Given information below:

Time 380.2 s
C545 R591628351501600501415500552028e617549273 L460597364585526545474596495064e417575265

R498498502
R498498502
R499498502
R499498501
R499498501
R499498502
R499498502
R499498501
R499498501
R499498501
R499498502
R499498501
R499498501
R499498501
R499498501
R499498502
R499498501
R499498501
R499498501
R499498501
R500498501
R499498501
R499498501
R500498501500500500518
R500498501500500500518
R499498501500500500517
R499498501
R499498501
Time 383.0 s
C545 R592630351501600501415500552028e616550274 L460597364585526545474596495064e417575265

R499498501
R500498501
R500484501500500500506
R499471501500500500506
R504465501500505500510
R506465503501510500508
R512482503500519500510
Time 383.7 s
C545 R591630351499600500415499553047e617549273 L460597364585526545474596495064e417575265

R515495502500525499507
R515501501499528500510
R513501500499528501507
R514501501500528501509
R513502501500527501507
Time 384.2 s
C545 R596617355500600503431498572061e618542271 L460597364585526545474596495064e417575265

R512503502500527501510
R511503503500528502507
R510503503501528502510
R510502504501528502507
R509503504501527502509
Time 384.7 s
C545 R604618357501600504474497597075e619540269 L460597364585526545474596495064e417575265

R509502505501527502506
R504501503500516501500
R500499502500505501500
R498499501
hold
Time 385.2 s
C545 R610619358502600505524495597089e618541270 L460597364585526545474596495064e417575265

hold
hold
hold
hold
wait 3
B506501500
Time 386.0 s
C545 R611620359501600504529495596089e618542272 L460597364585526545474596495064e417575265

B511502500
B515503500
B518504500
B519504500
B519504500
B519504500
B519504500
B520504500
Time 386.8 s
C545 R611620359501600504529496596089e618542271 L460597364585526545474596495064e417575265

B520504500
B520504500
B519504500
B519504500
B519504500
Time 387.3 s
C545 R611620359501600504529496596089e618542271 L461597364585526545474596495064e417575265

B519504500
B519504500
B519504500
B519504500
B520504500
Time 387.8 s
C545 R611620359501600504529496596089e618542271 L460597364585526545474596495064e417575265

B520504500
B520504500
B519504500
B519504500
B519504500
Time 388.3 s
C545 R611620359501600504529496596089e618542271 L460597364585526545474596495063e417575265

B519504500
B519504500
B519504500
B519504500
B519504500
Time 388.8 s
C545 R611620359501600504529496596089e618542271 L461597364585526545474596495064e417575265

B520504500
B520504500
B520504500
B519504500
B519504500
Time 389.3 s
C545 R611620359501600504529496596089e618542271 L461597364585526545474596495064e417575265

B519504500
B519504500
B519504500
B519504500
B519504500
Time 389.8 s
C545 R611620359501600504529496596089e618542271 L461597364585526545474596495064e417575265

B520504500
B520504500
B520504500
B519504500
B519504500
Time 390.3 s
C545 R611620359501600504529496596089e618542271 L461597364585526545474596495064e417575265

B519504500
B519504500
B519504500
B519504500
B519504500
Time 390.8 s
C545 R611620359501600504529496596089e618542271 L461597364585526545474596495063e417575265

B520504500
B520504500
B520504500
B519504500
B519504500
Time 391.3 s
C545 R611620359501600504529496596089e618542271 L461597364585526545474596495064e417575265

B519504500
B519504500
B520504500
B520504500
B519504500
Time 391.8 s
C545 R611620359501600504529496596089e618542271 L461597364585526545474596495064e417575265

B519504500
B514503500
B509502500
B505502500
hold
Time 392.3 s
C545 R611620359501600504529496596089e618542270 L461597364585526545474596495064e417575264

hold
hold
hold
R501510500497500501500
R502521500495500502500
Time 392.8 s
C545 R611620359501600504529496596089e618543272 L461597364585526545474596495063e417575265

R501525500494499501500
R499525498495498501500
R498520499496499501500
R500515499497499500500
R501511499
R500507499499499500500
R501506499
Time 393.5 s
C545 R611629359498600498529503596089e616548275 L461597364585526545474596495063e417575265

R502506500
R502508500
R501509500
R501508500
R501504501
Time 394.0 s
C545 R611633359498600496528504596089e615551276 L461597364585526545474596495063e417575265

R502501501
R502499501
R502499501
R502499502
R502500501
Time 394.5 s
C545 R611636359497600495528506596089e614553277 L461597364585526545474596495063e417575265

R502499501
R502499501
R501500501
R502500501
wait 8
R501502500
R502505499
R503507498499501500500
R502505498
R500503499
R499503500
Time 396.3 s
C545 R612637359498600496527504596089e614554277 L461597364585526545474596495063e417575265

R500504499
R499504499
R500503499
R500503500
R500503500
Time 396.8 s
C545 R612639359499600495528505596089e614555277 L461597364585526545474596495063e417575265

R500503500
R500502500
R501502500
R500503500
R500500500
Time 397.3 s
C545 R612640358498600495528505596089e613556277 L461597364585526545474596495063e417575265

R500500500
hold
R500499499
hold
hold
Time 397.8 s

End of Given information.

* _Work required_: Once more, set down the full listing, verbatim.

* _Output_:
Time 380.2 s
C545 R591628351501600501415500552028e617549273 L460597364585526545474596495064e417575265

R498498502
R498498502
R499498502
R499498501
R499498501
R499498502
R499498502
R499498501
R499498501
R499498501
R499498502
R499498501
R499498501
R499498501
R499498501
R499498502
R499498501
R499498501
R499498501
R499498501
R500498501
R499498501
R499498501
R500498501500500500518
R500498501500500500518
R499498501500500500517
R499498501
R499498501
Time 383.0 s
C545 R592630351501600501415500552028e616550274 L460597364585526545474596495064e417575265

R499498501
R500498501
R500484501500500500506
R499471501500500500506
R504465501500505500510
R506465503501510500508
R512482503500519500510
Time 383.7 s
C545 R591630351499600500415499553047e617549273 L460597364585526545474596495064e417575265

R515495502500525499507
R515501501499528500510
R513501500499528501507
R514501501500528501509
R513502501500527501507
Time 384.2 s
C545 R596617355500600503431498572061e618542271 L460597364585526545474596495064e417575265

R512503502500527501510
R511503503500528502507
R510503503501528502510
R510502504501528502507
R509503504501527502509
Time 384.7 s
C545 R604618357501600504474497597075e619540269 L460597364585526545474596495064e417575265

R509502505501527502506
R504501503500516501500
R500499502500505501500
R498499501
hold
Time 385.2 s
C545 R610619358502600505524495597089e618541270 L460597364585526545474596495064e417575265

hold
hold
hold
hold
wait 3
B506501500
Time 386.0 s
C545 R611620359501600504529495596089e618542272 L460597364585526545474596495064e417575265

B511502500
B515503500
B518504500
B519504500
B519504500
B519504500
B519504500
B520504500
Time 386.8 s
C545 R611620359501600504529496596089e618542271 L460597364585526545474596495064e417575265

B520504500
B520504500
B519504500
B519504500
B519504500
Time 387.3 s
C545 R611620359501600504529496596089e618542271 L461597364585526545474596495064e417575265

B519504500
B519504500
B519504500
B519504500
B520504500
Time 387.8 s
C545 R611620359501600504529496596089e618542271 L460597364585526545474596495064e417575265

B520504500
B520504500
B519504500
B519504500
B519504500
Time 388.3 s
C545 R611620359501600504529496596089e618542271 L460597364585526545474596495063e417575265

B519504500
B519504500
B519504500
B519504500
B519504500
Time 388.8 s
C545 R611620359501600504529496596089e618542271 L461597364585526545474596495064e417575265

B520504500
B520504500
B520504500
B519504500
B519504500
Time 389.3 s
C545 R611620359501600504529496596089e618542271 L461597364585526545474596495064e417575265

B519504500
B519504500
B519504500
B519504500
B519504500
Time 389.8 s
C545 R611620359501600504529496596089e618542271 L461597364585526545474596495064e417575265

B520504500
B520504500
B520504500
B519504500
B519504500
Time 390.3 s
C545 R611620359501600504529496596089e618542271 L461597364585526545474596495064e417575265

B519504500
B519504500
B519504500
B519504500
B519504500
Time 390.8 s
C545 R611620359501600504529496596089e618542271 L461597364585526545474596495063e417575265

B520504500
B520504500
B520504500
B519504500
B519504500
Time 391.3 s
C545 R611620359501600504529496596089e618542271 L461597364585526545474596495064e417575265

B519504500
B519504500
B520504500
B520504500
B519504500
Time 391.8 s
C545 R611620359501600504529496596089e618542271 L461597364585526545474596495064e417575265

B519504500
B514503500
B509502500
B505502500
hold
Time 392.3 s
C545 R611620359501600504529496596089e618542270 L461597364585526545474596495064e417575264

hold
hold
hold
R501510500497500501500
R502521500495500502500
Time 392.8 s
C545 R611620359501600504529496596089e618543272 L461597364585526545474596495063e417575265

R501525500494499501500
R499525498495498501500
R498520499496499501500
R500515499497499500500
R501511499
R500507499499499500500
R501506499
Time 393.5 s
C545 R611629359498600498529503596089e616548275 L461597364585526545474596495063e417575265

R502506500
R502508500
R501509500
R501508500
R501504501
Time 394.0 s
C545 R611633359498600496528504596089e615551276 L461597364585526545474596495063e417575265

R502501501
R502499501
R502499501
R502499502
R502500501
Time 394.5 s
C545 R611636359497600495528506596089e614553277 L461597364585526545474596495063e417575265

R502499501
R502499501
R501500501
R502500501
wait 8
R501502500
R502505499
R503507498499501500500
R502505498
R500503499
R499503500
Time 396.3 s
C545 R612637359498600496527504596089e614554277 L461597364585526545474596495063e417575265

R500504499
R499504499
R500503499
R500503500
R500503500
Time 396.8 s
C545 R612639359499600495528505596089e614555277 L461597364585526545474596495063e417575265

R500503500
R500502500
R501502500
R500503500
R500500500
Time 397.3 s
C545 R612640358498600495528505596089e613556277 L461597364585526545474596495063e417575265

R500500500
hold
R500499499
hold
hold
Time 397.8 s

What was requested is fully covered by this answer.